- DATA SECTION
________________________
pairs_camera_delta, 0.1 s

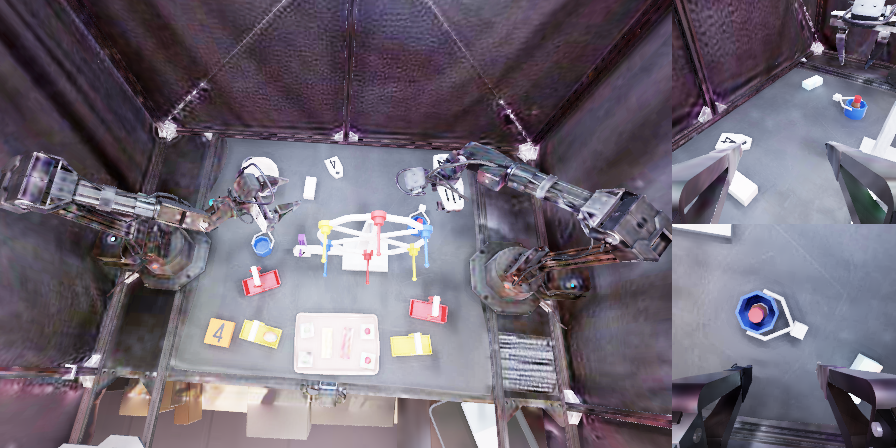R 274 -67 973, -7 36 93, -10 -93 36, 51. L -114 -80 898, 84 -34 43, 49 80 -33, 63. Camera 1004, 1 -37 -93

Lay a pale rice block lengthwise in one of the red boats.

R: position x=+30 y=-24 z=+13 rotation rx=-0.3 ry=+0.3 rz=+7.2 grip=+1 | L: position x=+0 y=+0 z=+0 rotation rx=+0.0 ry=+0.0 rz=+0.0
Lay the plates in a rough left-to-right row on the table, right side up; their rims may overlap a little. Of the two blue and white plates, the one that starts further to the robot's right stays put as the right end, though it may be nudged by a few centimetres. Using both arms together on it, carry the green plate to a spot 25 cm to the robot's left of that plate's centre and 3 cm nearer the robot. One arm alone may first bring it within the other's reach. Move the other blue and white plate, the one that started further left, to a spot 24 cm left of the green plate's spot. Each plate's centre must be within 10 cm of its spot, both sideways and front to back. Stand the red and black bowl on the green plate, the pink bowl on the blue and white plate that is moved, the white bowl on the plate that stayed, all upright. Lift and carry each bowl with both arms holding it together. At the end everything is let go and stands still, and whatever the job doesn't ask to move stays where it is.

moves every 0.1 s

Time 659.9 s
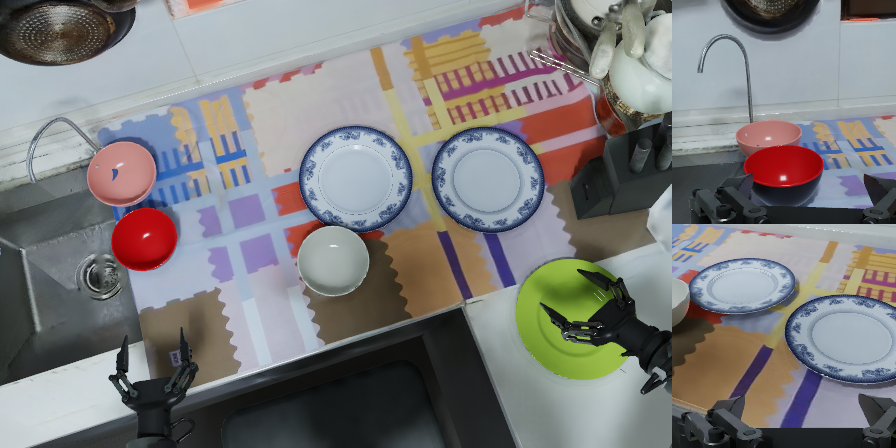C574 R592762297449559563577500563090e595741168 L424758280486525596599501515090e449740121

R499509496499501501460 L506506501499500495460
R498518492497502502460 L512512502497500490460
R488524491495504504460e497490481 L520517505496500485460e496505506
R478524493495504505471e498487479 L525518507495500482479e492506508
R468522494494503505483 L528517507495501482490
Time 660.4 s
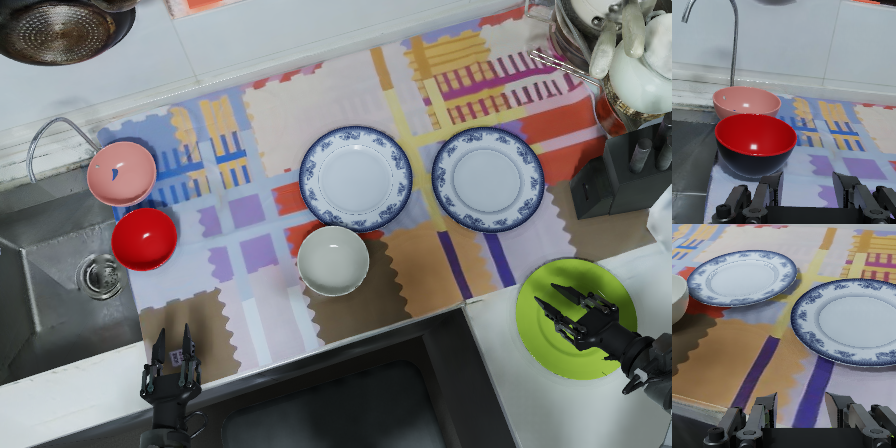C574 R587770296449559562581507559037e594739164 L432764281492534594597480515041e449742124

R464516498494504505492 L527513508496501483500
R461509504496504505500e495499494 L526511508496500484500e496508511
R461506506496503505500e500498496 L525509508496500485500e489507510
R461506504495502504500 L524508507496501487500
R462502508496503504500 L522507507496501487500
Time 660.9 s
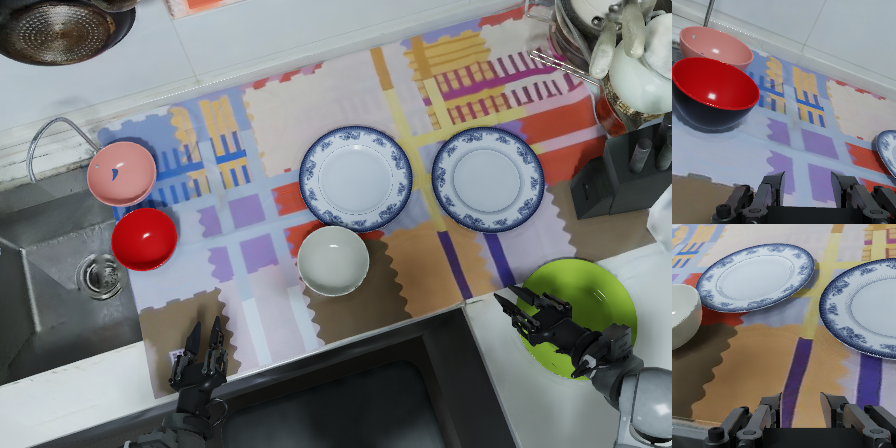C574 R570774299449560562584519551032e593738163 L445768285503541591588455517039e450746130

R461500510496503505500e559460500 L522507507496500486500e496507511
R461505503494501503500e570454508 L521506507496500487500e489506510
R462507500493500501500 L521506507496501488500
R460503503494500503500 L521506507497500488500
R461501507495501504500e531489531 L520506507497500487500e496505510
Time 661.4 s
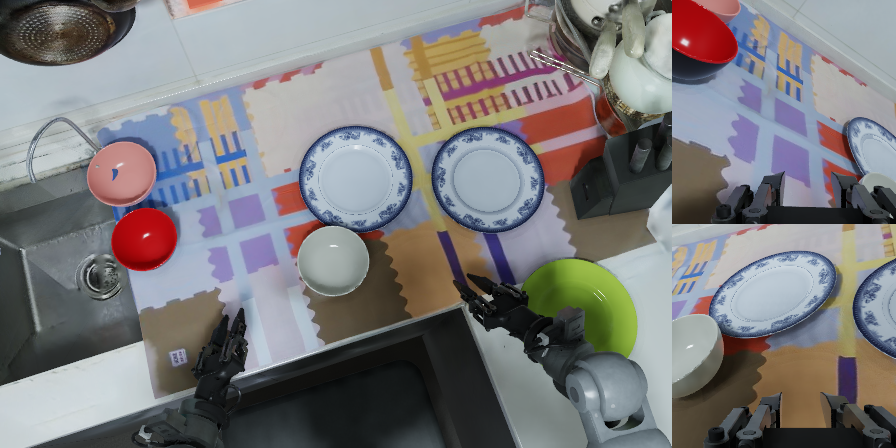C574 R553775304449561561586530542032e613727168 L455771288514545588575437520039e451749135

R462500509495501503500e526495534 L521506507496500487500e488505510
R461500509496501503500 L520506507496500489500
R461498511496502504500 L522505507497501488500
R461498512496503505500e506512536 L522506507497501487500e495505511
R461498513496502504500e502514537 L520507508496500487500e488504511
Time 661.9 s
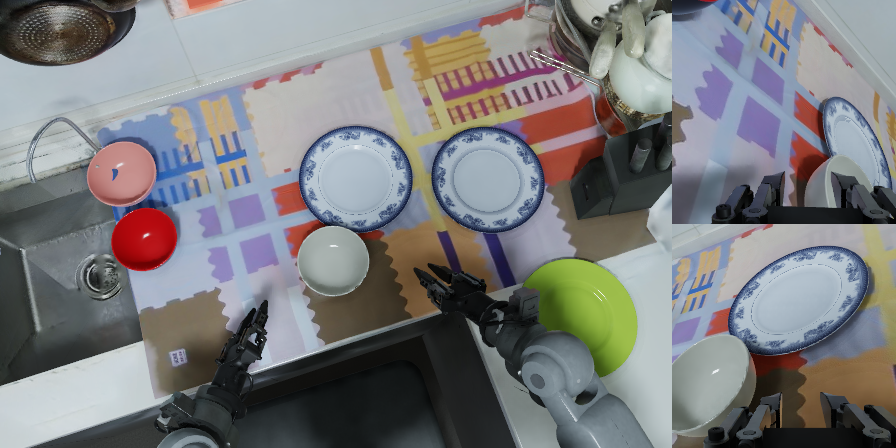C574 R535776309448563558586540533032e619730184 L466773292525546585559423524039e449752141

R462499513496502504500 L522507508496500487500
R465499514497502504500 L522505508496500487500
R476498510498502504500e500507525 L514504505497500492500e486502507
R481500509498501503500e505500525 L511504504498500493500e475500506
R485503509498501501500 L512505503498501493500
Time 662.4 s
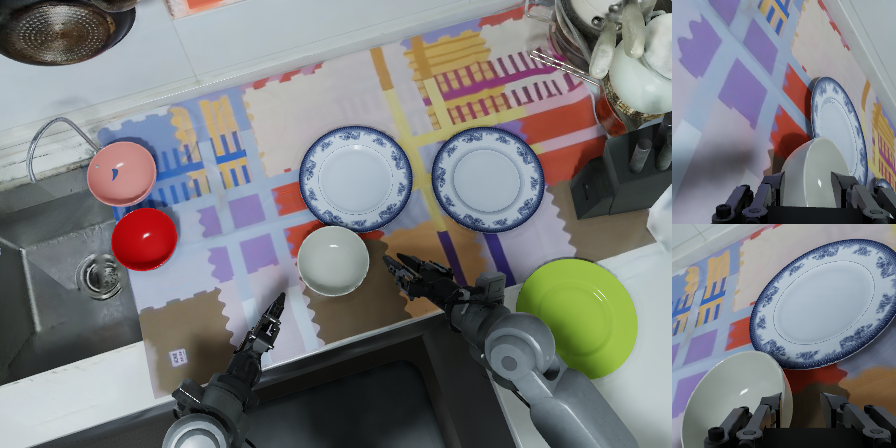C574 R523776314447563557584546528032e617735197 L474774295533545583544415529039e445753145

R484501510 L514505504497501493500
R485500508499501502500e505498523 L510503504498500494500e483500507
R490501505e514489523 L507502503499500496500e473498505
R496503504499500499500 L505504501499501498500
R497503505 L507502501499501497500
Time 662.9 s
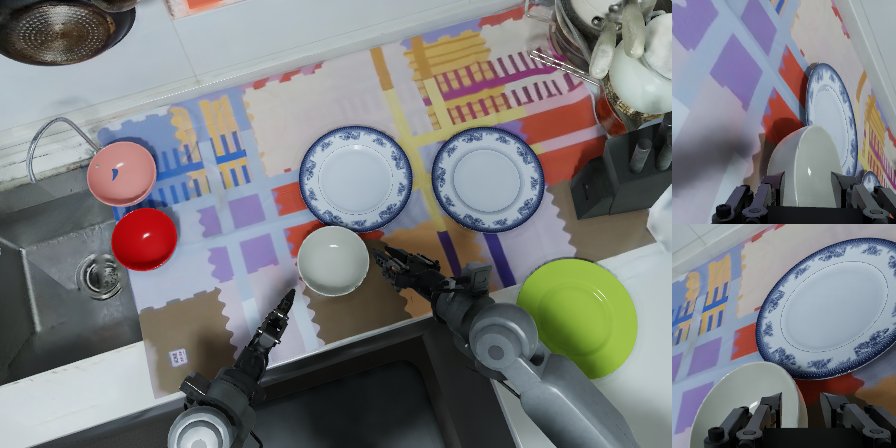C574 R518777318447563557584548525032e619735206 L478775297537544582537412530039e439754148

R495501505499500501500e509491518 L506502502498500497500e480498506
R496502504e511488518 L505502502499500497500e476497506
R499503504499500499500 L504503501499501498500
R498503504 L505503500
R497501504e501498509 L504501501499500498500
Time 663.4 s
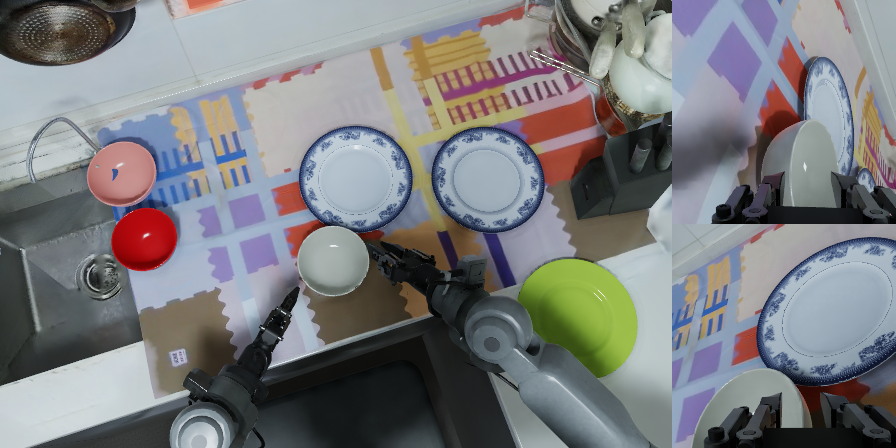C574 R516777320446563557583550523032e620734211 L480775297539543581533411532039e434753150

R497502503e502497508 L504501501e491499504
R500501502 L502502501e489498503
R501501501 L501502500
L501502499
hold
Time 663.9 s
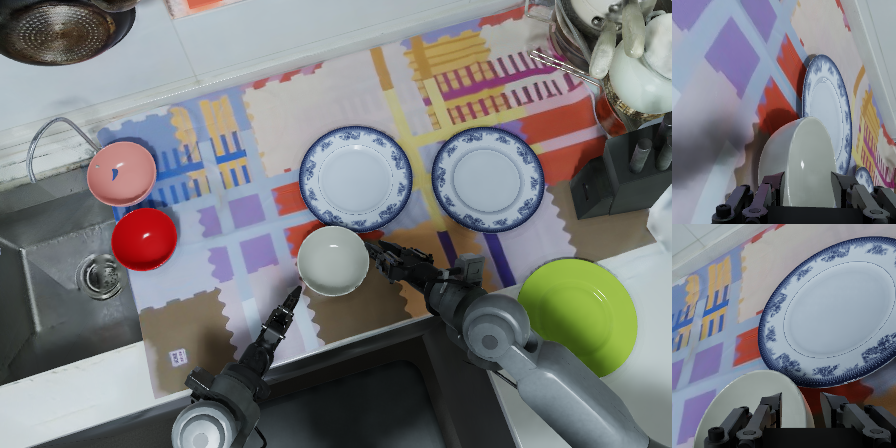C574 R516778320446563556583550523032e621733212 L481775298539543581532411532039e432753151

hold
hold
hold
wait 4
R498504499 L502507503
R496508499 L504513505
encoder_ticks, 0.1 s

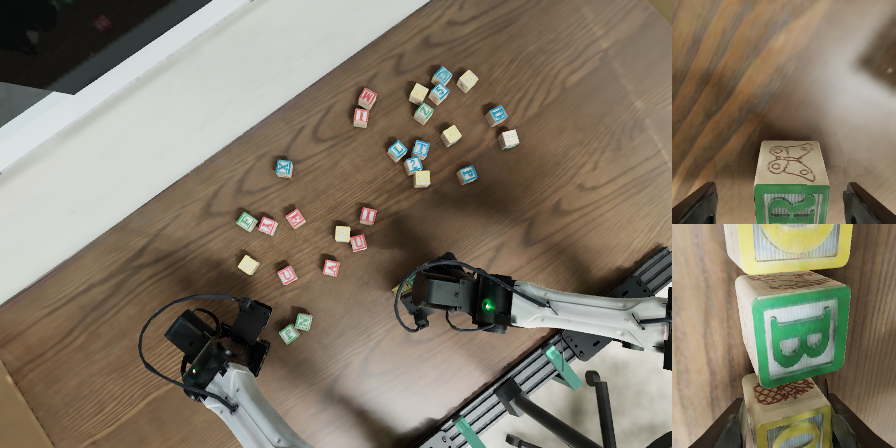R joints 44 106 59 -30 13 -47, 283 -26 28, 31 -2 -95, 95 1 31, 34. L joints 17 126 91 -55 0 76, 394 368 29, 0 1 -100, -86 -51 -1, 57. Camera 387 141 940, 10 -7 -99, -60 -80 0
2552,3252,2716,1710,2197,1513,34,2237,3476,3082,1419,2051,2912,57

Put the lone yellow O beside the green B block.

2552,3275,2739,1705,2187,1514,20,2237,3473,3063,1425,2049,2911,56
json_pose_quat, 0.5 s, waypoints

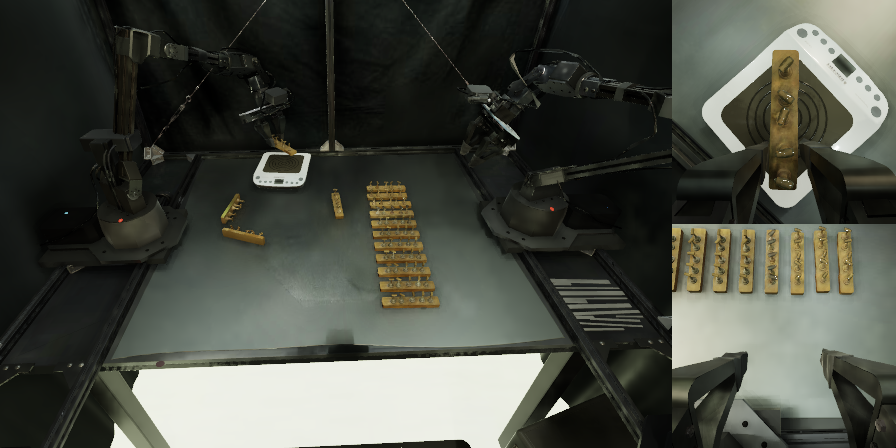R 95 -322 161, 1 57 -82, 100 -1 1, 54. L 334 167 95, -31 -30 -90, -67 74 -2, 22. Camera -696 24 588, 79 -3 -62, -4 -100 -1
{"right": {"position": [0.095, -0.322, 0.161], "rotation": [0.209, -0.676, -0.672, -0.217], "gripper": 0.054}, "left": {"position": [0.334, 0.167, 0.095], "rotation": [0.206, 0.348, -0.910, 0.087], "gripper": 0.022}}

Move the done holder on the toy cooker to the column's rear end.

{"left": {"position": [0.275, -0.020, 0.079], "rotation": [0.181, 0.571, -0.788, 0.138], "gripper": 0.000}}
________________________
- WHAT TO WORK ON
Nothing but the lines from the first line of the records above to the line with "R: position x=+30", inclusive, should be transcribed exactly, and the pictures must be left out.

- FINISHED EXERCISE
pairs_camera_delta, 0.1 s

R 274 -67 973, -7 36 93, -10 -93 36, 51. L -114 -80 898, 84 -34 43, 49 80 -33, 63. Camera 1004, 1 -37 -93

Lay a pale rice block lengthwise in one of the red boats.

R: position x=+30 y=-24 z=+13 rotation rx=-0.3 ry=+0.3 rz=+7.2 grip=+1 | L: position x=+0 y=+0 z=+0 rotation rx=+0.0 ry=+0.0 rz=+0.0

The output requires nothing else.